The basic structure was a KEMAR artificial head. This was positioned in the aeroacoustic wind tunnel of BTU Cottbus-Senftenberg in the middle of a round nozzle with a diameter of 35cm. The experiments were carried out at wind speeds of 5, 10, 15, and 20 m/s...
As shown in the experiments, the top and bottom of the ears have a negligible impact on the wind noise. Much more important, the inflow of the cavum concha is due to turbulence arising on the temple and cheekbone... (Google Translation)
We would like to thank Thomas for including Cat-Ears and sharing his Master's Thesis with us.
As noted in the thesis, the final WNR prototype did not outperform our products.
Evaluation of Noise Exposure Secondary to Wind Noise in Cyclists
M. Seidman, MD - Department of Otolaryngology, Florida Hospital, Celebration, Florida
Anna G. Wertz, MD - Department of Otolaryngology, Henry Ford Hospital, Detroit, Michigan
Matthew M. Smith, MD - Department of Pediatric Otolaryngology, CC Hospital , Cincinnati, Ohio
Steven Jacob - Automotive Operations (wind tunnel), Ford Motor Company, Allen Park, Michigan
Objective: Determine if the noise levels of wind exposure experienced by cyclists reach levels that could contribute to noise-induced hearing loss.

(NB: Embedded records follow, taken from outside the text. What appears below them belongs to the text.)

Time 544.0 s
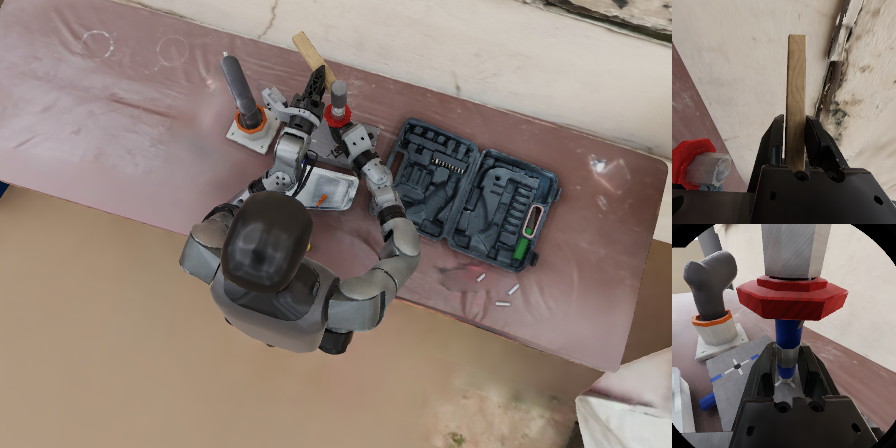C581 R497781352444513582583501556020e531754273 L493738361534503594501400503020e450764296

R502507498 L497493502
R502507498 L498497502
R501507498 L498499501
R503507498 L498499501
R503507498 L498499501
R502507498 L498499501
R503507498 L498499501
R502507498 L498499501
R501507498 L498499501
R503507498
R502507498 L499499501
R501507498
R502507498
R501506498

Subjects / Methods: A commercial-grade wind tunnel was used to simulate different speeds encountered by a cyclist. A single cyclist was used during the simulation for audiometric measurements. Microphones attached near the ears of the cyclist were used to measure the sound (dB sound pressure level) experienced by the cyclist. Loudness levels were measured with the head positioned at 15-degree increments from 0 degrees to 180 degrees relative to the oncoming wind at different speeds (10-60 mph).
Results: Wind noise ranged from 84.9 dB at 15 mph and increased proportionally with speed to a maximum of 120.3 dB at 60 mph. The maximum of 120.3 dB was measured at the downwind ear when the ear was 90 degrees away from the wind.
Conclusions: Wind noise experienced by a cyclist is proportional to the speed and the directionality of the wind current. Turbulent airflow patterns are observed that contribute to increased sound exposure in the downwind ear. Consideration of ear deflection equipment without compromising sound awareness for cyclists during prolonged rides is advised to avoid potential noise trauma. Future research is warranted and can include long-term studies, including dosimetry measures of the sound and yearly pre-and post-exposure audiograms of cyclists to detect if any hearing loss occurs with long-term cycling.
"Wind noise ranged from 84.9 dB at 15 mph and increased proportionally with speed..."
Understanding wind noise helps us develop the most effective products.